God our Birthing Mother God our Forgiving Mother

We have all heard and seen conversations about the use of pronouns.  Perhaps you have seen emails with a person’s name and the pronouns they prefer to use:  she/hers, him/his, they/their. Do you wonder which pronouns God might use? Usually when I hear people talking about God, they use masculine pronouns.  God is usually a He and usually a very masculine, assertive, angry he.  Perhaps todays readings might offer us another image.

As we heard today’s reading from Genesis, I wonder what pronouns you would use to describe the action of God? Perhaps some of the images used in the reading might provide a clue. Water plays a critical role in this story.  Water becomes the image of both new life and death. As the newly freed slaves stand on the shore of the Red Sea, they realize that Pharaoh’s army is fast approaching on their heels. Perhaps they might wonder if God has set them up with the Red Sea on one side and Pharaoh’s army on the other side. Yet God is preparing a way which they could never imagine. God is about to give birth to God’s new people

You know what happens when a newborn is about to enter the world:  the waters break.  Can you imagine this water event on the Red Sea as the birth of Israel as a people? You will remember that for the people of Israel, water, especially the water of the sea and the ocean, represent chaos. You will recall that when God first created the world, God’s Spirit blew over the chaos of a dark water covered world bringing light and order.  When Moses stretches his hand over the chaos of the Red Sea, God’s wind blows again, brings order to the chaos, and creates a path for the newborn people of Israel to move through, a path from slavery into freedom.

Would you be daring with me and imagine God birthing Israel, letting the water from God’s womb break and a new path is created bringing forth a people into existence? We all know that when mothers are giving birth, they show themselves as mighty warriors, enduring profound pain as they bring new life into the world. So too our God shows herself a courageous mother, birthing her people with great power and splendor. We also know that mothers are powerful in protecting their children. We know God shows herself a powerful mother in vanquishing the Egyptians who are intent on destroying her child. The very waters of life which birth her infant Israel are transformed into the waters of death which defeat the enemy.

As we are talking about the power of mothers, let me shift our focus and look at another power of mothers:  the power to forgive. Mothers know the weakness of their children, the challenges they face and the times they fail to meet those challenges.

Many of us have experienced the power of a mother’s forgiveness even before we ask to be pardoned. God, our Mother, shows us, her children this forgiveness. Each of us know that God forgives us even before we ask for pardon.

As Jesus tells us today, we are to forgive not once but seventy seven times.  This number does not mean that you should have a calculator monitoring the times you forgive and stop when you reach 77. Jesus invites us to leave behind our childish patterns of holding back forgiveness and become like our Mother God, forgiving without number.  

You may have heard how important forgiveness becomes in all our lives.
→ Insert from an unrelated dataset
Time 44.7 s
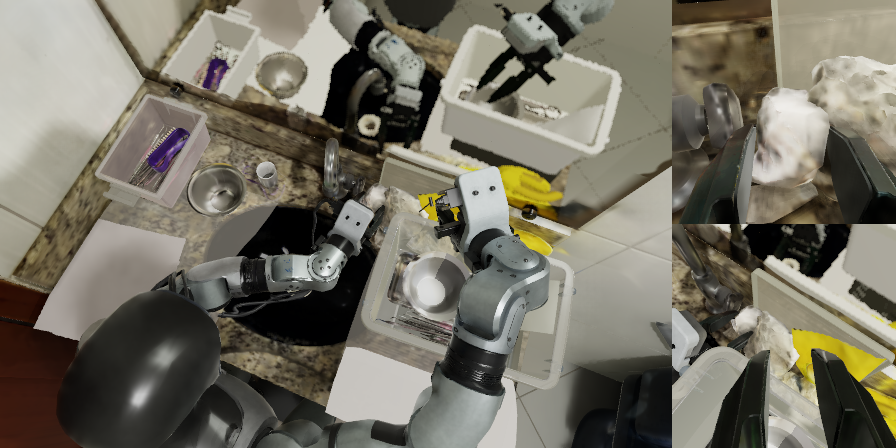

You have heard that you should forgive others because you waste valuable spiritual and emotional energy holding grudges, plotting reprisals, stewing in negative energies. Yes, all that is true. But that is not the reason we Christians forgive.
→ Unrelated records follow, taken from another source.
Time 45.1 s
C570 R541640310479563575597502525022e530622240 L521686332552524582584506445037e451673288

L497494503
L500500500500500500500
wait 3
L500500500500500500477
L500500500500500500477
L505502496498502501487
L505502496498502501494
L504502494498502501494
We forgive because God forgives. We forgive because we have been forgiven. We forgive because God brings the energy of forgiveness into the world through our sharing God’s forgiveness with others.

Someone remarked that the primary Christian practice is forgiveness. Forgiveness moves us beyond the constraints of our sometime juvenile patterns of behavior. Forgiveness requires that we grow up, that we see one another as fragile persons who fail but try again, that we engage one another with grace and graciousness.

We forgive because we have been forgiven. Perhaps you have discovered the energy of our Mother God, our Mother who comes to set us free, to give us a new birth, who creates new connections among her children by the forgiveness she shows each of us. We are nourished at this table where we eat the body of the Crucified and Risen Jesus who forgave his executioners. We are nourished at this table to find the strength to forgive. Let’s pray that we be touched by that water of new birth, that we know the forgiving love of God, that we bring that pardoning love to all we meet.